- Written by webmin
If there’s an unsung hero of American performance cars, it’s Francisco “Fran” Hernandez, the Southern California hot rodder turned factory racing facilitator. He’s known variously for being one of the contenders in the first drag race, one of the pioneers of nitromethane use in drag cars, the guy behind Mercury’s Trans-Am efforts, and one of the lead developers of the Boss 429 Mustang. Yet his biography remains unwritten, and few people outside of the Ford racing and hot rodding worlds recognize his name.
His sons, Randy and Rick, are trying to change that. Since Fran died in January at the age of 88, Randy and Rick have been memorializing him on Facebook with photos from Fran’s career in automobiles, covering everything from his hot rodding days to his time at Autolite to his accomplishments at Ford. Randy and Rick have graciously allowed us to repost some of those photos here.
We’ll start with this shot of him posing with his 1932 Ford three-window coupe, most likely the same one sporting a 296-cu.in. Mercury flathead V-8 that he used to beat Tom Cobbs at the first Santa Barbara Acceleration Association’s legal drag races at Goleta airstrip on April 10, 1949.
After a few years working with Vic Edelbrock, Fred C. Offenhauser, and Bill Stroppe, Fran went to work for Autolite in December 1959. Here he’s shown (left) at the 1960 Pacific Grand Prix in Laguna Seca.
It wasn’t all racing at Autolite, as we see from this shot of the 1961 Rambler Run.
Ford bought Autolite in 1961, and Fran moved over to the parent company the next year, where he took part in activities such as the 1964 Comet 100,000 Mile Durability Run. The lead photo, by the way, comes from the 1965 Comet Durability Run.
While drag racing formed a substantial part of Fran’s time at Ford, these three photos show that he was heavily involved in Trans-Am racing as well. With Fran by the Trans-Am Cougar are, from left, Parnelli Jones, Ed Leslie, and Bud Moore. In the center photo, Fran is seen conversing with AMC’s Jim Jeffords in Sebring. The inscription on the Trans-Am Javelin photo reads “Fran and Bud – We learned this from you, but it didn’t help. -Roger Penske”
Fran had a hand in product development at Ford too, in a way. On the left, we see Fran with Roy Lunn and Boss 429 Mustang #1 in January 1969 at Kar Kraft’s facility in Brighton, Michigan. On the right, a less successful proposal, the Boss Maverick.

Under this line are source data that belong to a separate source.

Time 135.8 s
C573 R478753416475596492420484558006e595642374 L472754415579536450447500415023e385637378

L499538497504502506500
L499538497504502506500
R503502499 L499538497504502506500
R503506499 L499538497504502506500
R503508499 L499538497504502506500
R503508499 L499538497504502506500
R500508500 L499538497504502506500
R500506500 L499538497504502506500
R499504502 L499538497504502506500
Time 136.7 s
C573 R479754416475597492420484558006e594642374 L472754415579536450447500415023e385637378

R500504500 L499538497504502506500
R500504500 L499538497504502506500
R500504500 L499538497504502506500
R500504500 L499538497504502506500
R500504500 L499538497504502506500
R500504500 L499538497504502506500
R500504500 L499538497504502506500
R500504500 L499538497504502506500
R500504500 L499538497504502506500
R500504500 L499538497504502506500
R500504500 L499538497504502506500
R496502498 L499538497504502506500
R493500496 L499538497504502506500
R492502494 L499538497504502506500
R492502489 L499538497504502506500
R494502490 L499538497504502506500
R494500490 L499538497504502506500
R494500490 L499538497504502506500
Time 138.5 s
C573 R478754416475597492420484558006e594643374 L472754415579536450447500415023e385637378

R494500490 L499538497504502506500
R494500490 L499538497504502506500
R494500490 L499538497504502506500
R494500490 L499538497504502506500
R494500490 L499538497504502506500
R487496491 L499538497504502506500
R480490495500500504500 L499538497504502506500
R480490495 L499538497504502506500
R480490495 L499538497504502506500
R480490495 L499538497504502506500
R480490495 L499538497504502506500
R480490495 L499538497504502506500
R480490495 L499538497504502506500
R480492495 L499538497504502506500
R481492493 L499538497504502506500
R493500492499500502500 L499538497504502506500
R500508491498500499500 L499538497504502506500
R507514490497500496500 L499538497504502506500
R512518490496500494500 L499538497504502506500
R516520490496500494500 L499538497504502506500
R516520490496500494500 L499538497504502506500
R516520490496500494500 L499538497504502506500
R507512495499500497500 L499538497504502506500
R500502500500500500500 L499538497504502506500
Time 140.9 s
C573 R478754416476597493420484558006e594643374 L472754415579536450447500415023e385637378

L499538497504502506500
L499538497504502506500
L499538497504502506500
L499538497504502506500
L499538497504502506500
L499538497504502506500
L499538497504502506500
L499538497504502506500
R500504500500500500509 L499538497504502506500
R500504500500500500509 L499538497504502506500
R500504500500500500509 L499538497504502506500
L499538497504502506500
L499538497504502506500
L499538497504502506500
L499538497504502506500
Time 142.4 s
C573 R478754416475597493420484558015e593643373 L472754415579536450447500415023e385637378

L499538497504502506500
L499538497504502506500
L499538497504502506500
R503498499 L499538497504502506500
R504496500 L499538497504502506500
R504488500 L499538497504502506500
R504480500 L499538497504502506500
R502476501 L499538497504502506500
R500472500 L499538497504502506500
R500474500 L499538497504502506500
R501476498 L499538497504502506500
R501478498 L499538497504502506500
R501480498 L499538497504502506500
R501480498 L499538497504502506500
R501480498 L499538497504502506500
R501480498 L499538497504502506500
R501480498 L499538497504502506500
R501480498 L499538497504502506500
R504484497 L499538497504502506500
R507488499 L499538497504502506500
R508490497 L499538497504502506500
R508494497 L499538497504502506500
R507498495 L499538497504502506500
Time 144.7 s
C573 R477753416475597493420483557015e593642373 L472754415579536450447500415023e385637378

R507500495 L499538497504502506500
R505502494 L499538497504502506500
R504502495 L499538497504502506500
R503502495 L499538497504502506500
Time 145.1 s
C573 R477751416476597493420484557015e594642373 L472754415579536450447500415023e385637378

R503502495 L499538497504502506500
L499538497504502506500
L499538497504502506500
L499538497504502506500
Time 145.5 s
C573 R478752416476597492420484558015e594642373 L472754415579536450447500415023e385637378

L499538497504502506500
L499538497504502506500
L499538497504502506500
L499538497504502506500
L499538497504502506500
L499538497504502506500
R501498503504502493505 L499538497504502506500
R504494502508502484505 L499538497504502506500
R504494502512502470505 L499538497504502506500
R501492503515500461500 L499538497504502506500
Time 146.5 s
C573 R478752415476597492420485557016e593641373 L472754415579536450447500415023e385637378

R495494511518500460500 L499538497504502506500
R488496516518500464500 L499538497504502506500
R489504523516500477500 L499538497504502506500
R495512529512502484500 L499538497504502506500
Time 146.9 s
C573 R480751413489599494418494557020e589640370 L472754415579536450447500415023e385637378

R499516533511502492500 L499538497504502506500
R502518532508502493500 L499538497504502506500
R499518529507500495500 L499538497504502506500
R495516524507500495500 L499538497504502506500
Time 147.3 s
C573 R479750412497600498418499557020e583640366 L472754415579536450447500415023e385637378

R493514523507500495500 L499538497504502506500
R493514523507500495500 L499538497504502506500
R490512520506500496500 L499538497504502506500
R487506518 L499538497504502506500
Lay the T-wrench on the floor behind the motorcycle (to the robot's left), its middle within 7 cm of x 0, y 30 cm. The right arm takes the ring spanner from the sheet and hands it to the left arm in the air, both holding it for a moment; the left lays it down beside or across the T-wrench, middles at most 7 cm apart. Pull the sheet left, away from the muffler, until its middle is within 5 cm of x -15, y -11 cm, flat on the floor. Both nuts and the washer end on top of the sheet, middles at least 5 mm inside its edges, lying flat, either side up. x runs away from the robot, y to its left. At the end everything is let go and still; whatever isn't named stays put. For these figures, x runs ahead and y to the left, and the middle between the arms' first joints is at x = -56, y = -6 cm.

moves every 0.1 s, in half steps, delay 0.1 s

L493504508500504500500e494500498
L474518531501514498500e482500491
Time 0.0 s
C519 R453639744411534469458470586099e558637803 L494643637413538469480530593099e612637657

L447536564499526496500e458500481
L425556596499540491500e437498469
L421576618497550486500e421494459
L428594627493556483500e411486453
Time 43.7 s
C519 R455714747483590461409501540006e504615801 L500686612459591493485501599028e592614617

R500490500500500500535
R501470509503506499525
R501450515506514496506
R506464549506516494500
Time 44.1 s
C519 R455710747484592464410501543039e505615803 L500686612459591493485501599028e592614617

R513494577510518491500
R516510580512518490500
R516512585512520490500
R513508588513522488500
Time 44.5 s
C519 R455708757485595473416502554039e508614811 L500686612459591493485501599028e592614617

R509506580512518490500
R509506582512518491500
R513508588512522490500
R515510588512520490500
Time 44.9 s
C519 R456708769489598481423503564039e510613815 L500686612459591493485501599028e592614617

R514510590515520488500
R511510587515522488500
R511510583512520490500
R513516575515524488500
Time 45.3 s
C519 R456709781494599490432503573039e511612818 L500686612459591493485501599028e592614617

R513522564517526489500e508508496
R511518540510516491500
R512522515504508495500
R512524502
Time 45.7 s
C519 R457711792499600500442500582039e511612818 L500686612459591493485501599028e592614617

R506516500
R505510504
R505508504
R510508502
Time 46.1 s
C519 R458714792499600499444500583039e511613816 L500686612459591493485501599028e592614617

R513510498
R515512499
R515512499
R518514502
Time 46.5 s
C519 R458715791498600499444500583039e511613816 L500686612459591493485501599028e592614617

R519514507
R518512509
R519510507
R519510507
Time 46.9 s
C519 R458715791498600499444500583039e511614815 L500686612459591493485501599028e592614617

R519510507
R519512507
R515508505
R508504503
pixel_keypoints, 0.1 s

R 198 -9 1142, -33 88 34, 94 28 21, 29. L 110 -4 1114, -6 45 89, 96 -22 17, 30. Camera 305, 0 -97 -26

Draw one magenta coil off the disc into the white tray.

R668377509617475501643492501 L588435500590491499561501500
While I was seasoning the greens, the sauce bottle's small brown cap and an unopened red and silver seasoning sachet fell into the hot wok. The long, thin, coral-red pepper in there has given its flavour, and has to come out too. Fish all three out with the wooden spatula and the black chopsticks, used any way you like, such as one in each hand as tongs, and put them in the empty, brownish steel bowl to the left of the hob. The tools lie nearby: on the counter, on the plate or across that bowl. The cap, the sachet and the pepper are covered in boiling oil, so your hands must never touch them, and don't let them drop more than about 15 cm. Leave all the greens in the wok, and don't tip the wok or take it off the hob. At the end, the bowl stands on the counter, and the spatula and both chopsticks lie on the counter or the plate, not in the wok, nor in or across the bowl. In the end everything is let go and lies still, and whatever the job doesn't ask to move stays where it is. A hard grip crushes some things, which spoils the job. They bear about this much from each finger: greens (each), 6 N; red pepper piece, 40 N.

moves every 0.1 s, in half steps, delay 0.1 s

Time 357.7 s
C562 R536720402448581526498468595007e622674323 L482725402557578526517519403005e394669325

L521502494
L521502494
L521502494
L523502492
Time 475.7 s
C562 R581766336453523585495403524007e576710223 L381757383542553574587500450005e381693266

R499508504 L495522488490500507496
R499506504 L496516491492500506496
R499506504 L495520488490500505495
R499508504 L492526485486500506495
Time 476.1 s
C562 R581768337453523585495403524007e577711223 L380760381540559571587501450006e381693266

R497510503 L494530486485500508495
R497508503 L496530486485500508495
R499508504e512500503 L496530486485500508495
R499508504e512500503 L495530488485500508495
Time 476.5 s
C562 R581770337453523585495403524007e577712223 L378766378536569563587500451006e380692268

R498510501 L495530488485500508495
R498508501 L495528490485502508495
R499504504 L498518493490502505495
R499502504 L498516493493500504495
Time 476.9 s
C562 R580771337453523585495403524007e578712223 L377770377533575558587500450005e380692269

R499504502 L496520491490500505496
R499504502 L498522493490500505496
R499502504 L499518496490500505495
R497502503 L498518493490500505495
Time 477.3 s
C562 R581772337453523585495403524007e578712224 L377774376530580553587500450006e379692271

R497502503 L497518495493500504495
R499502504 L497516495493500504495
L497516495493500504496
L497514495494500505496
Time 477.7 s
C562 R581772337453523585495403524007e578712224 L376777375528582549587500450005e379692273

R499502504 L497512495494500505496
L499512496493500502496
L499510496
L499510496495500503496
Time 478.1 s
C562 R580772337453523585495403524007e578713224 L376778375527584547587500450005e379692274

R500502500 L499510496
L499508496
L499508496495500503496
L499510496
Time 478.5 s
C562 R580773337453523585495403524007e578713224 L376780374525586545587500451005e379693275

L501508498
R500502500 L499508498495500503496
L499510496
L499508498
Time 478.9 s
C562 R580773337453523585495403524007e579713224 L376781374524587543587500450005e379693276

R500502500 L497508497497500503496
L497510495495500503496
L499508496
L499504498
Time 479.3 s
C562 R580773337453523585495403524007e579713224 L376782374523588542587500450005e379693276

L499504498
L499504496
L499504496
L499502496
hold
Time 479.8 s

Interestingly, Fran’s collection also included shots of two different vehicles called the Mach 2. The first two are dated August 1969, while the third apparently dates to 1967. Caption for the third reads:
The Mach 2 two-seater sports car in its original form was based on the 1967-1969 Mustang underbody, 351 engine and ZF transaxle. Three prototypes were constructed and used for development during 1967. Further design studies are currently being conducted on alternative approaches to the Mach 2 program.
Finally (for now), a shot of the ultra-rare Autolite inline four-barrel carburetor that Ford produced for Trans-Am racing in 1970. The comments on this shot indicate that Fran carefully arranged the photographs of these carburetors for SCCA to make it seem as though Ford produced enough of them for homologation.
Thanks, Randy and Rick, for making these priceless photographs available.